Powell warns about impact of tariffs on unemployment, inflation

Fed Chair Jerome Powell said that the current announced levels of tariffs could lead to a slowdown in economic growth and a potential rise in long-term inflation.

“If the large increases in tariffs that have been announced are sustained, they are likely to generate a rise in inflation, a slowdown in economic growth, and an increase in unemployment. The effects on inflation could be short-lived, reflecting a one-time shift in the price level. It is also possible that the inflationary effects could instead be more persistent,” Powell said.

— Jesse Pound

Powell sees Fed ‘well-positioned’ on policy

Fed Chair Jerome Powell: Despite heightened uncertainty, the economy is still solid

Fed Chair Jerome Powell sees the Fed policy as appropriate despite the rising threat from President Donald Trump’s tariffs.

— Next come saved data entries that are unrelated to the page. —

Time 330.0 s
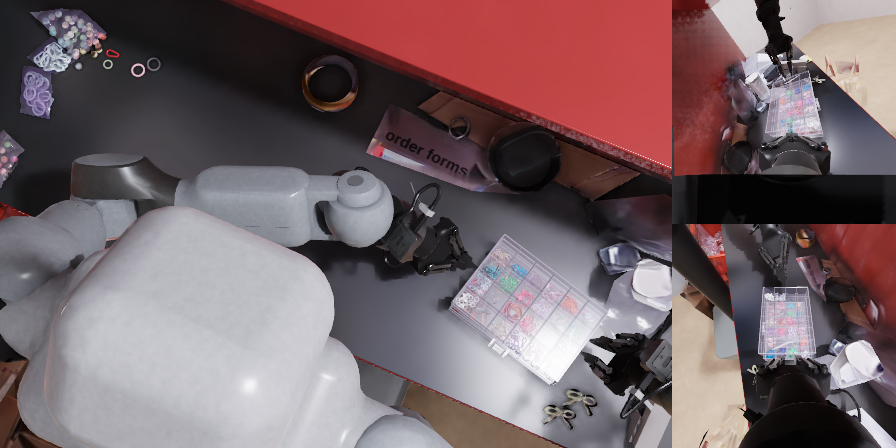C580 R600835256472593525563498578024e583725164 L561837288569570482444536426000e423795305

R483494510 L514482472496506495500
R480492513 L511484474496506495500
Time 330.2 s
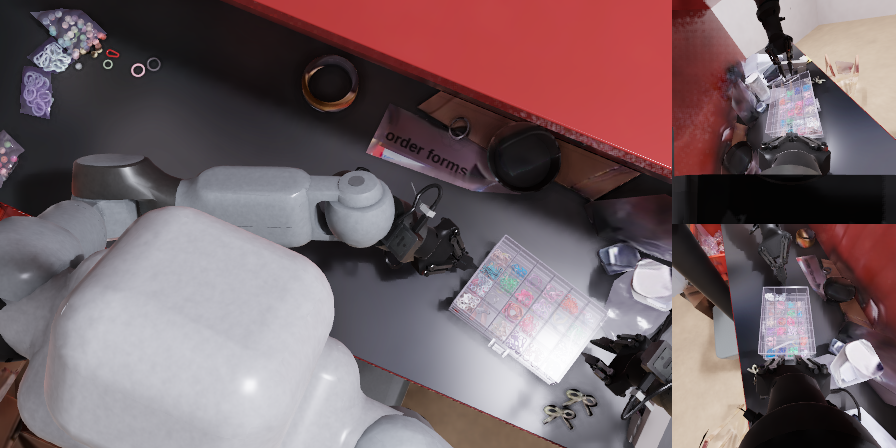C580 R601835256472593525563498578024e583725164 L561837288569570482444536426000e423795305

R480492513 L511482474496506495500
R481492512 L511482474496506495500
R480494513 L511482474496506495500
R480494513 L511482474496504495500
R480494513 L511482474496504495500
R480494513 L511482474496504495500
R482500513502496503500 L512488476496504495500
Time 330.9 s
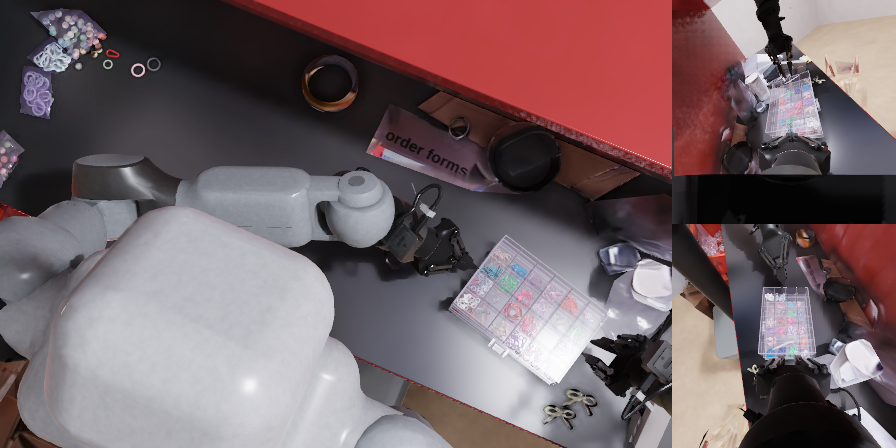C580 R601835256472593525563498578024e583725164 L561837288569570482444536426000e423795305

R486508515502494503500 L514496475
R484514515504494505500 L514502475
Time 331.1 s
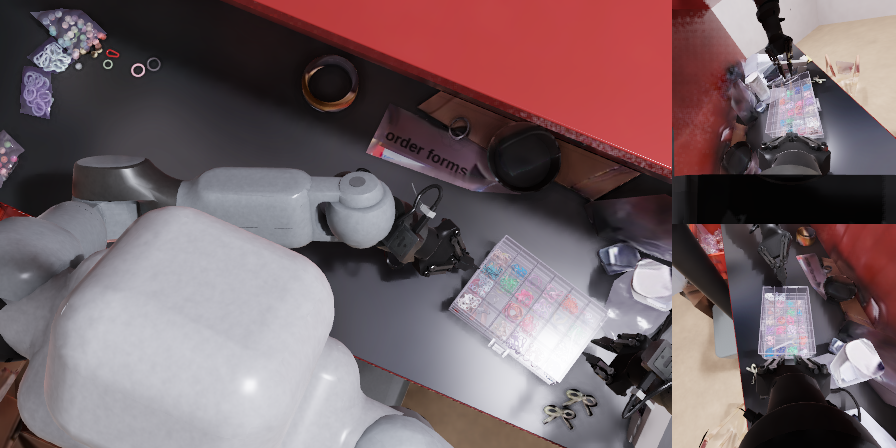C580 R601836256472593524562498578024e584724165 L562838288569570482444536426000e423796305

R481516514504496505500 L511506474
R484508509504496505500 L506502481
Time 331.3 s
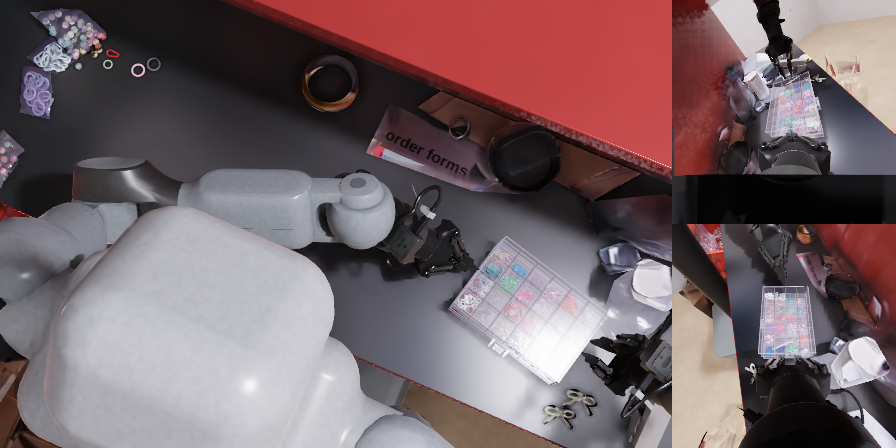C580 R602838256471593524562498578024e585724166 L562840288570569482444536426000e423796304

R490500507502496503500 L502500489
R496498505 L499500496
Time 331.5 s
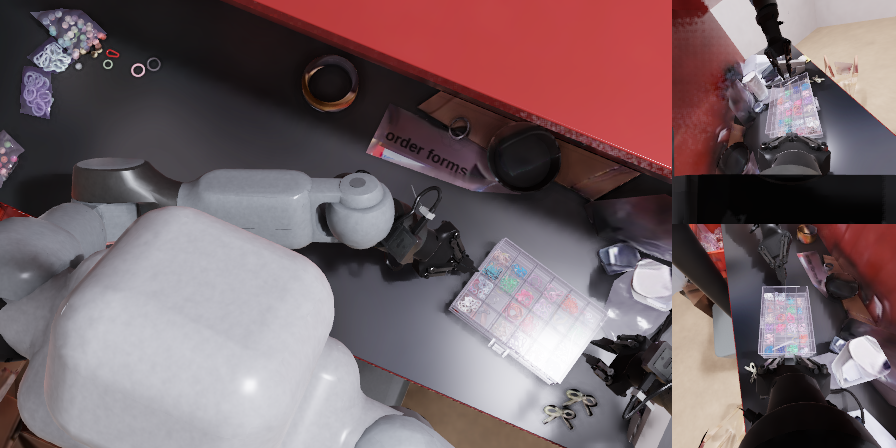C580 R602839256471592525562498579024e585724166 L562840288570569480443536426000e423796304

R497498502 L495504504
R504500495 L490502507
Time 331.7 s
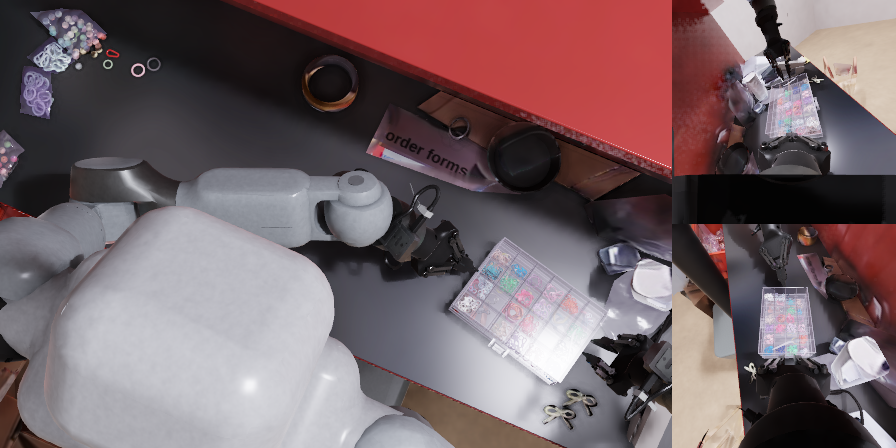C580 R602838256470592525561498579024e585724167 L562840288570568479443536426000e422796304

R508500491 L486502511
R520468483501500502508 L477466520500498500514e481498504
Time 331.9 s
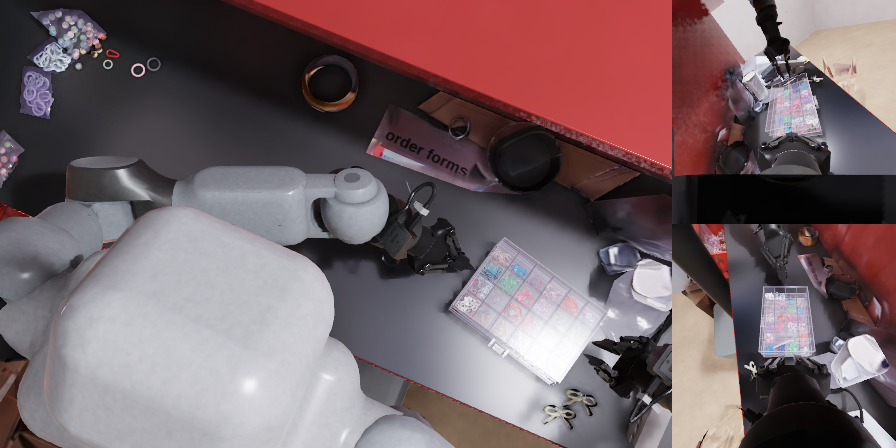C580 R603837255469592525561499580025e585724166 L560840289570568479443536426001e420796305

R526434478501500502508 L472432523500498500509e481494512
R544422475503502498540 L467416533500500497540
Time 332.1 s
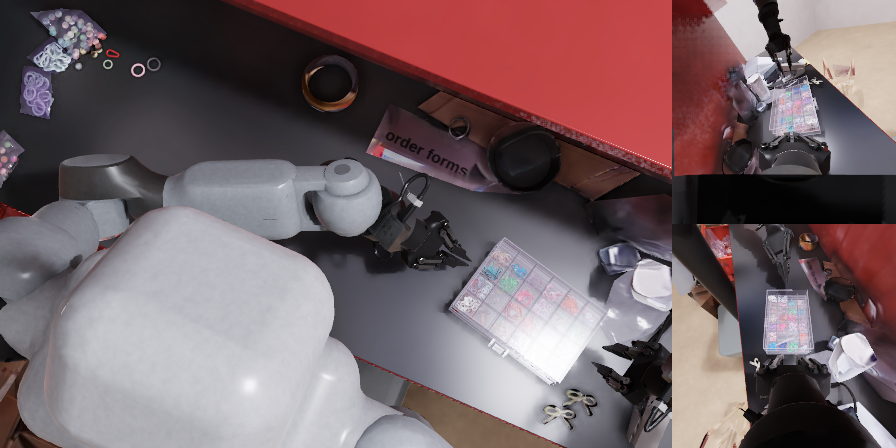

“The risks of higher unemployment and higher inflation appear to have risen, and we believe that the current stance of monetary policy leaves us well positioned to respond in a timely way to potential economic development,” the central bank leader said during his post-meeting news conference.

Jeff Cox

What the Fed’s decision means for credit cards, auto loans, mortgages and more

The Federal Reserve’s key benchmark rate sets what banks charge each other for overnight lending, but also has a domino effect on almost all of the borrowing and savings rates Americans see every day.  

With a rate cut likely postponed until July, the average credit card annual percentage rate has stayed just over 20% — not far from last year′s all-time high. Auto loan rates are also persistently high, with the average rate on a five-year new car loan over 7%.

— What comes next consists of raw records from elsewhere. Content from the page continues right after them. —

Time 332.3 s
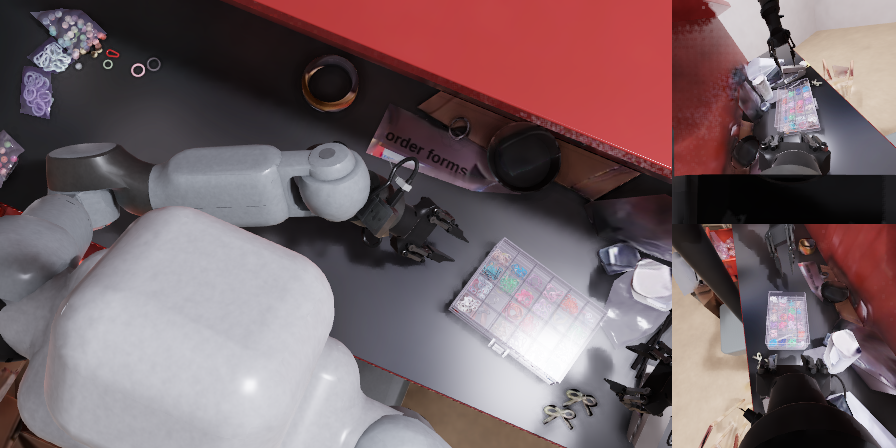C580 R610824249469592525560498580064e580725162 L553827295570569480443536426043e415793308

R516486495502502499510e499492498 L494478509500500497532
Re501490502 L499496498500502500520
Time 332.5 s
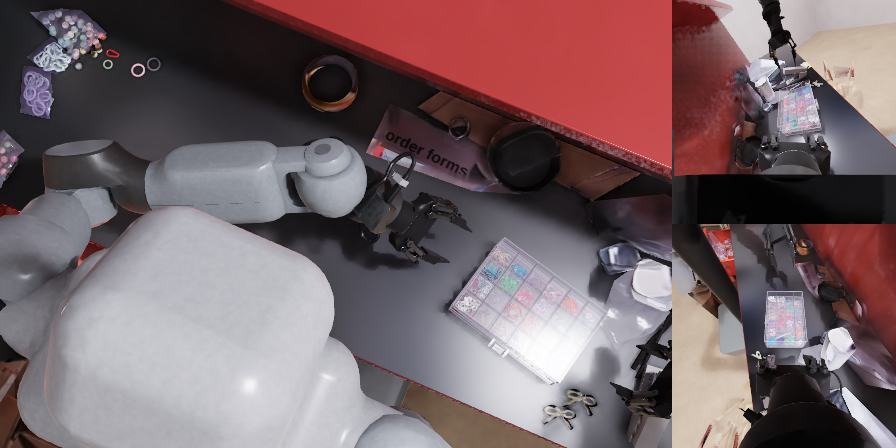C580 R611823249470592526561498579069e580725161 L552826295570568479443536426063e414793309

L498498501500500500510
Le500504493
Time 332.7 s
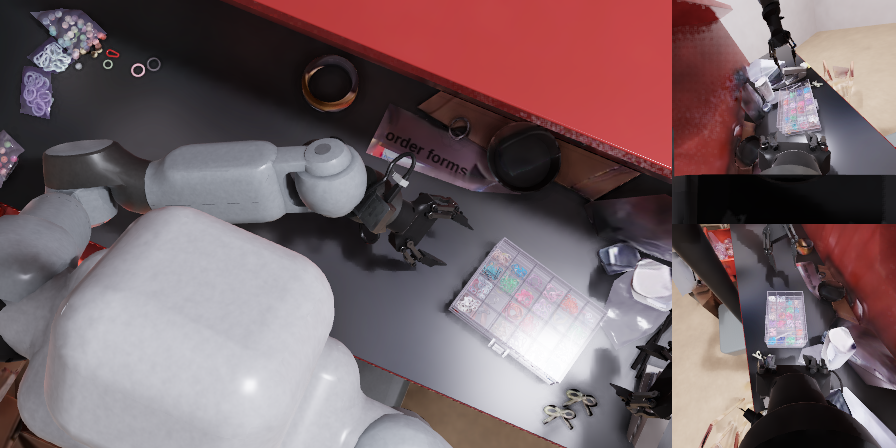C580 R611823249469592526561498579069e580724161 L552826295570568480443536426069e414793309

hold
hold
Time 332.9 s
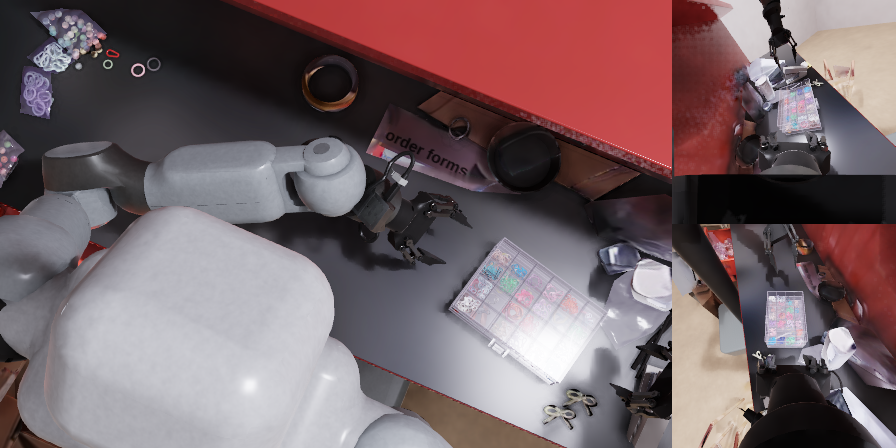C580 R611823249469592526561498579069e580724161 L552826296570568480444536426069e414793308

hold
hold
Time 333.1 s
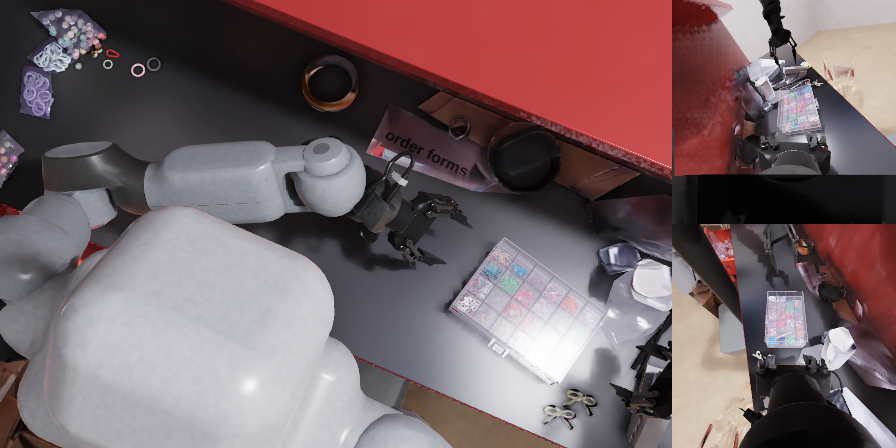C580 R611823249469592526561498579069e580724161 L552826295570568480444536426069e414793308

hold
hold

And since mortgage rates don’t directly track the Fed, but are largely tied to Treasury yields and the economy, those rates are down slightly.

On the upside, the Fed’s pause leaves yields for CDs and high-yield savings accounts well above the annual rate of inflation.

— Jessica Dickler

Fed statement sending a ‘shot across the bow’ to Trump administration, says JPMorgan’s David Kelly

The Federal Reserve’s statement “sending a shot across the bow to the administration, saying essentially if you read between the lines, ‘Your policies are leading to higher inflation, higher unemployment,” David Kelly, chief global strategist at JPMorgan Asset Management, said in an interview with CNBC’s “Power Lunch.”

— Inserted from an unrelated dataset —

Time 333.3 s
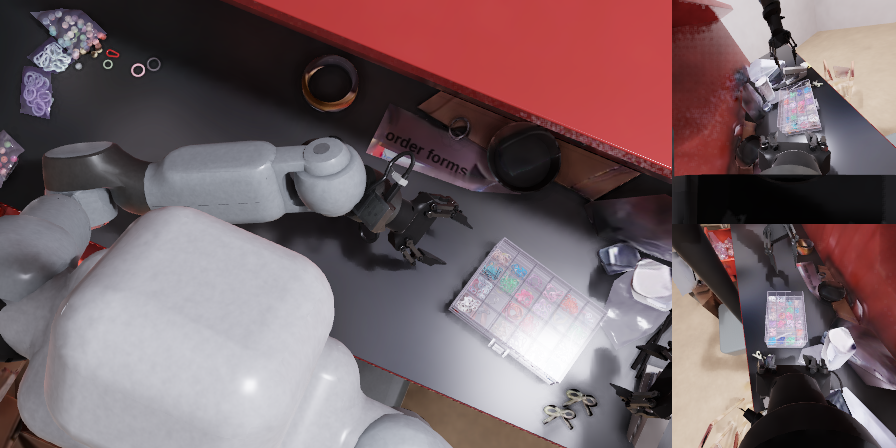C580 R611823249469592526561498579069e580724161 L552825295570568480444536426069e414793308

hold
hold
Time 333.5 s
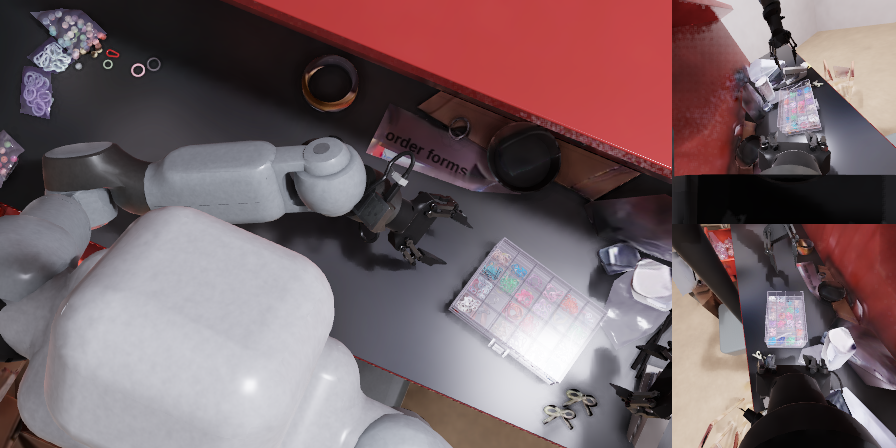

“It says, ‘We are not going to be in any hurry to cut rates because honestly there are risks to both sides of our mandate here and we are not sure which way we should be playing this,'” he added.

— Michelle Fox

Odds skewed toward another ‘hold’ at next Fed meeting, says Goldman Sachs Asset Management

The recent better-than-feared jobs report supports the Federal Reserve’s decision to hold rates steady — and the central bank will likely continue to stay in a holding pattern at its next meeting, said Ashish Shah, chief investment officer of public investing at Goldman Sachs Asset Management.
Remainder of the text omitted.